IEEE Citation Style Guide

📐 Citation Style⏱ 10 min read⚙️ Engineering & Computer Science

IEEE (Institute of Electrical and Electronics Engineers) is the standard citation style for electrical engineering, computer science, telecommunications, and related STEM disciplines. Like Vancouver, it uses numbered citations — but with square brackets instead of superscripts, and the reference list is numbered in citation order.

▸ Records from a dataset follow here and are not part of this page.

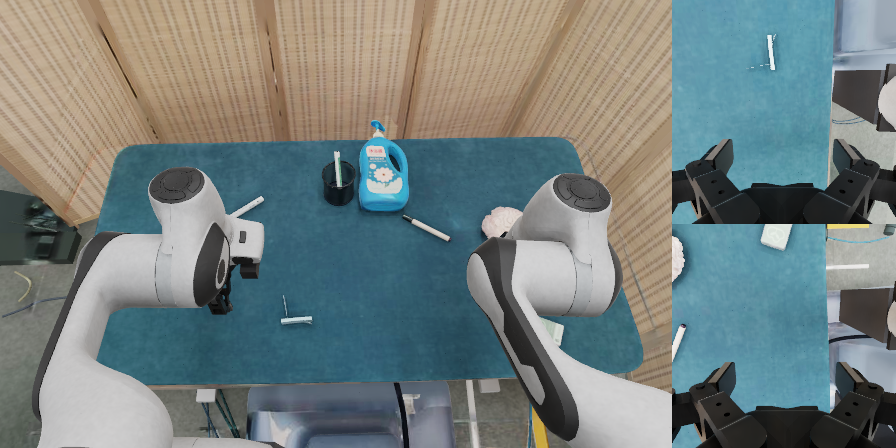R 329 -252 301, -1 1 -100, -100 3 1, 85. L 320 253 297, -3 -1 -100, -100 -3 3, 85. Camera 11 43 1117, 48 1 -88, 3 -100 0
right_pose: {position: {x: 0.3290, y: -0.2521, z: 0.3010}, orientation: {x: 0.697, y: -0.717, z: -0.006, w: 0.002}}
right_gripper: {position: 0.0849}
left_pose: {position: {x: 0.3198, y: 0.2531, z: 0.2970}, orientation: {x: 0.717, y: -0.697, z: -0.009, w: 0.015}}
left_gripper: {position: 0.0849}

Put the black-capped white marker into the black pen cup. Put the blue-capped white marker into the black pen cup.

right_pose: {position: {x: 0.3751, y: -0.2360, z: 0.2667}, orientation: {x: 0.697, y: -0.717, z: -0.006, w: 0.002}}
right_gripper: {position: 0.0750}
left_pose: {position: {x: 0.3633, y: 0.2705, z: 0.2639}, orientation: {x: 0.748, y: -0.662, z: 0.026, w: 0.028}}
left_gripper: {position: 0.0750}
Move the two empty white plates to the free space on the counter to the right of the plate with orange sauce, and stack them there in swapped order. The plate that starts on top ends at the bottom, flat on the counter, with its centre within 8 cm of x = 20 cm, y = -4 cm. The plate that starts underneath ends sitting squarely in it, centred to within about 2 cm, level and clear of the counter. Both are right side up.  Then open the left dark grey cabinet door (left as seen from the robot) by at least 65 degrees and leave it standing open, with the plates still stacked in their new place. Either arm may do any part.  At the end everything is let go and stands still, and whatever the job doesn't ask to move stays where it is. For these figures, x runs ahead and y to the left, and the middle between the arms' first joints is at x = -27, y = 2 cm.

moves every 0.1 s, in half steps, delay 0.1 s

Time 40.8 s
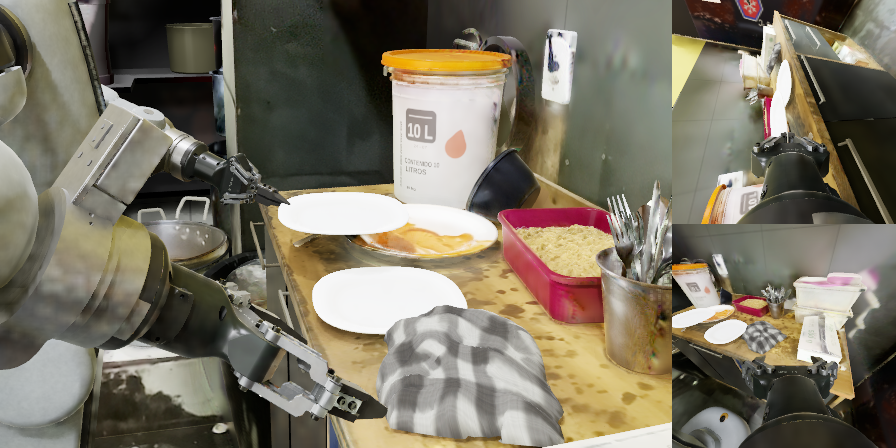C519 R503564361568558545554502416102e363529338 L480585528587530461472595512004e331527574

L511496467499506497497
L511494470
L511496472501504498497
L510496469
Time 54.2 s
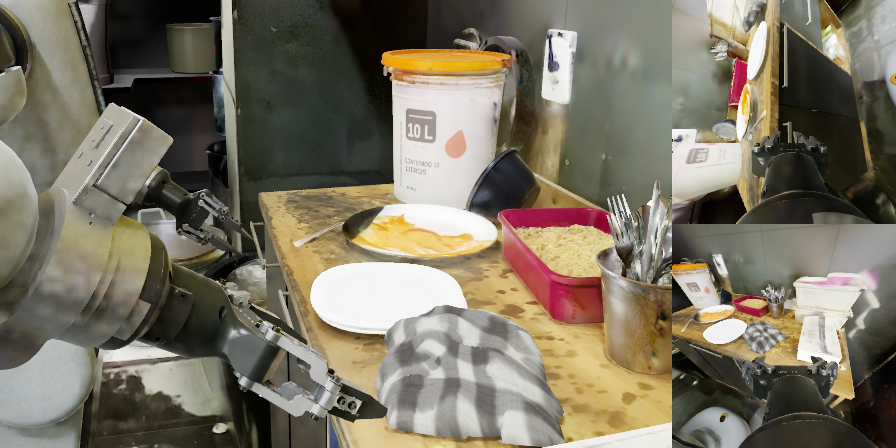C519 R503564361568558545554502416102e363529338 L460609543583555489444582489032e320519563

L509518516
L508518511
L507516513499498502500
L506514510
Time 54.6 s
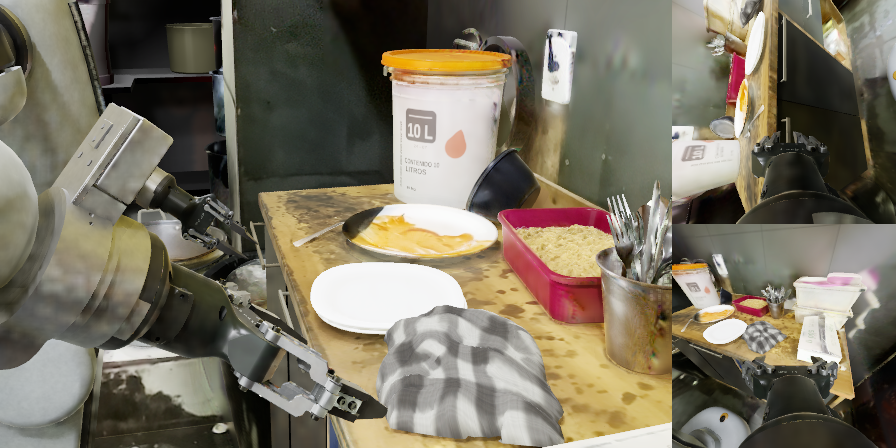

The Bracket Numbering System

Each source gets a bracketed number [1], [2], etc., assigned in the order it first appears in your text. The same number is reused every time you cite that source again. Your reference list at the end repeats those numbers in order.

// In your text:
Deep learning has transformed image recognition [1]. Convolutional neural networks [2] were originally proposed by LeCun et al. [3], and have since been applied to medical imaging [1], [4].

// Reference list:
[1] J. Smith, "Deep learning in medical imaging," IEEE Trans. Med. Imaging, vol. 41, no. 3, pp. 612–624, Mar. 2022.
[2] A. Patel and R. Kumar, "CNN architectures survey," in Proc. IEEE CVPR, 2021, pp. 1055–1064.
[3] Y. LeCun, L. Bottou, Y. Bengio, and P. Haffner, "Gradient-based learning applied to document recognition," Proc. IEEE, vol. 86, no. 11, pp. 2278–2324, Nov. 1998.
Key rule: IEEE uses [1], [2], [3]... — square brackets with no space before. Multiple citations in one place: [1], [2] or [1]–[3] for a range.

In-Text Citation Rules

Reference List Formats

IEEE has specific formats for each source type. Author first initials come before surnames (reversed from APA/Harvard), titles are in double quotation marks for articles and chapters, and publication names are abbreviated.

Journal Article

Format
A. Author, B. Author, and C. Author, "Title of article," Abbrev. Journal Name, vol. X, no. X, pp. xx–xx, Mon. Year, doi: 10.xxxxx/xxxxx.
Example
J. A. Omondi and P. M. Kariuki, "Energy-efficient routing in wireless sensor networks," IEEE Trans. Wirel. Commun., vol. 21, no. 4, pp. 2234–2248, Apr. 2022, doi: 10.1109/TWC.2022.3140025.

Conference Paper

Format
A. Author and B. Author, "Title of paper," in Proc. Conference Name (ABBREV.), City, Country, Year, pp. xx–xx.
Example
M. Wang and Y. Zhang, "Adversarial robustness in federated learning," in Proc. IEEE Int. Conf. Mach. Learn. (ICML), Baltimore, MD, USA, 2023, pp. 4102–4110.

Book

Format
A. Author, Title of Book, Xth ed. City, State/Country: Publisher, Year.
Example
S. Haykin, Neural Networks and Learning Machines, 3rd ed. Upper Saddle River, NJ, USA: Prentice Hall, 2009.

Technical Standard

Format
Title of Standard, Standard Number, Publisher, Year.
Example
IEEE Standard for Floating-Point Arithmetic, IEEE Std 754-2019, IEEE, 2019.

Website

Format
A. Author. "Title of page." Accessed: Month Day, Year. [Online]. Available: URL
Example
IEEE. "About IEEE." Accessed: Mar. 15, 2024. [Online]. Available: https://www.ieee.org/about

Key IEEE Formatting Rules

Author initials first

Write "J. A. Smith" not "Smith, J. A." — initials before surname, each initial followed by a period and space.

Article titles in quotes

Article, chapter, and paper titles go in "double quotation marks." Book and journal titles are in italics.

Month abbreviations

Use Jan., Feb., Mar., Apr., May, Jun., Jul., Aug., Sep., Oct., Nov., Dec. — three letters with a period, except May which is never abbreviated.

Journal abbreviations

Abbreviate journal names: "IEEE Transactions on Wireless Communications" → "IEEE Trans. Wirel. Commun." Use the IEEE journal abbreviation list.